|
|
|
|
|
by mike_hock
1600 days ago
|
|
WTF business do emojis have in Unicode? The BMP is all there ever should have been. Standardize the actual writing systems of the world, so everyone can write in their language. And once that is done, the standard doesn't need to change for a hundred years. What we need now is a standardized, sane subset of Unicode that implementations can support while rejecting the insane scope creep that got added on top of that. I guess the BMP is a good start, even though it already contains superfluous crap like "dingbats" and boxes. |
|
Unicode didn't invent emoji, they incorporated it because they were already popular in Japan, and if they didn't incorporate it, it would greatly reduce Japanese adoption.
Keep in mind that Unicode was intended to unify all the disparate encodings that had been brewed up to support different languages and which made exchanging documents between non-English speaking countries a nightmare.

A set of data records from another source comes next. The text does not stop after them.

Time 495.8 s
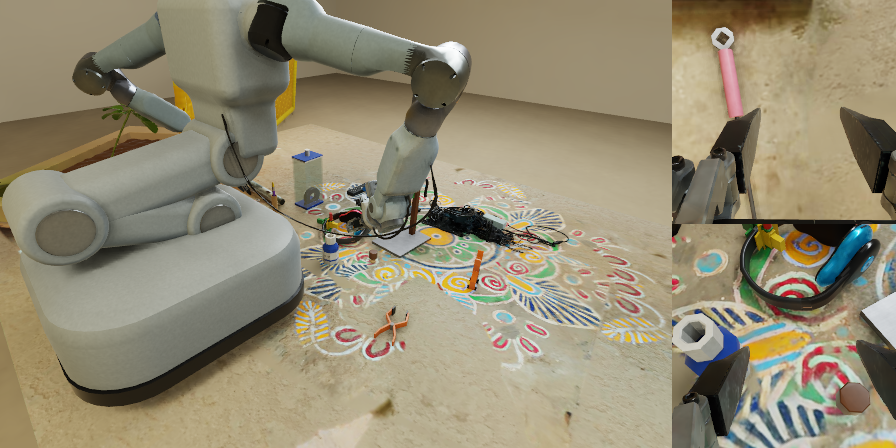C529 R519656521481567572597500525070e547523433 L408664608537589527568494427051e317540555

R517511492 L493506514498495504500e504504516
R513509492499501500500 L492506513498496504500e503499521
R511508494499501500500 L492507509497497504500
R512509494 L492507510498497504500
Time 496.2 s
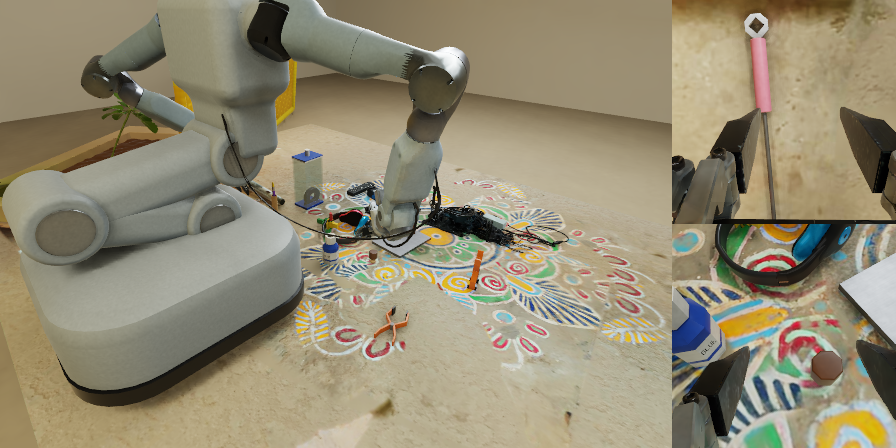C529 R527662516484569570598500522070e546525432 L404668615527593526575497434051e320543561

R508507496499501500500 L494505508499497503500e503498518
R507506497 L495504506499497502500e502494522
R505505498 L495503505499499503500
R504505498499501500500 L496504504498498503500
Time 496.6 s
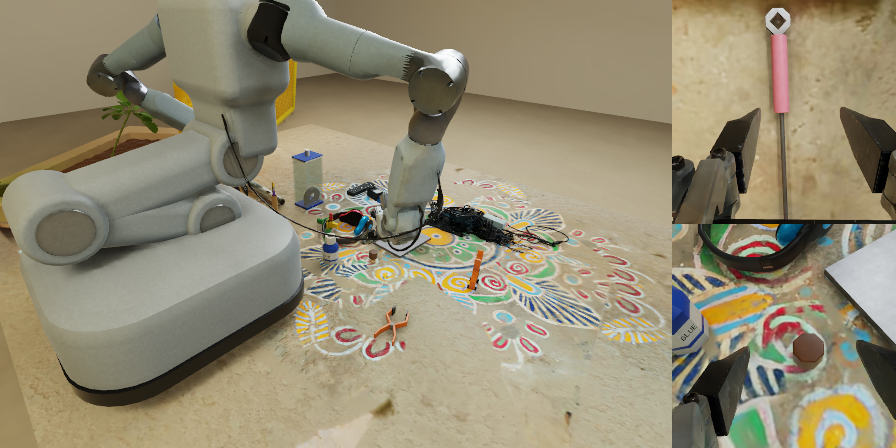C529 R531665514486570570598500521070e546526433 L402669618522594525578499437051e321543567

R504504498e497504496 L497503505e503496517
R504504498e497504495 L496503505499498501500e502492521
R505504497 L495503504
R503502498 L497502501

The term "mojibake" comes to mind [0] - Japan alone had so many encodings that a slang term for text encoded with something different than what your device expected (and subsequently got rendered as nonsensical/garbled text) came about. And they weren't alone, of course [1].

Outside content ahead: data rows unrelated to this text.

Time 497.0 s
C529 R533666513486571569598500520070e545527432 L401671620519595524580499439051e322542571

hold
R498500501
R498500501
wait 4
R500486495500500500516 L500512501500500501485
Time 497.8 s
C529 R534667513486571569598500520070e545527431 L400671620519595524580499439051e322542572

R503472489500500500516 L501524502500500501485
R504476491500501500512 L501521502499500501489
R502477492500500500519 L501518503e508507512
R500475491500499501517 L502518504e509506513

> What we need now is a standardized, sane subset of Unicode that implementations can support while rejecting the insane scope creep that got added on top of that.
Unicode wasn't intended to be pretty. It was intended to be the one system that everyone used, and a way to increase adoption was to do some less than ideal things, like duplicate characters (so it would be easier to convert to Unicode).

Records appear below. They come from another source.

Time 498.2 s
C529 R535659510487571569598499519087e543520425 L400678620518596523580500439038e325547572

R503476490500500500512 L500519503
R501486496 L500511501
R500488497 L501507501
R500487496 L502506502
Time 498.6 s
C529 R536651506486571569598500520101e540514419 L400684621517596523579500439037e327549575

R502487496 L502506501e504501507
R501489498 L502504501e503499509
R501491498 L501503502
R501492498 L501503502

You may never need anything outside the BMP, but that doesn't make the rest of the planes worthless. Ignoring the value of including dead and nearing-extinct languages for preservation purposes (not being able to type a language will basically guarantee its extinction, with inventing a new encoding and storing text as jpgs being the only real alternatives), there are a lot of people speaking languages found in the SMP [2][3] ([2] has 83 million native speakers, for example).
[0]: https://en.wikipedia.org/wiki/Mojibake
[1]: https://segfault.kiev.ua/cyrillic-encodings/
[2]: https://en.wikipedia.org/wiki/Modi_(Unicode_block)
[3]: https://en.wikipedia.org/wiki/Chakma_(Unicode_block)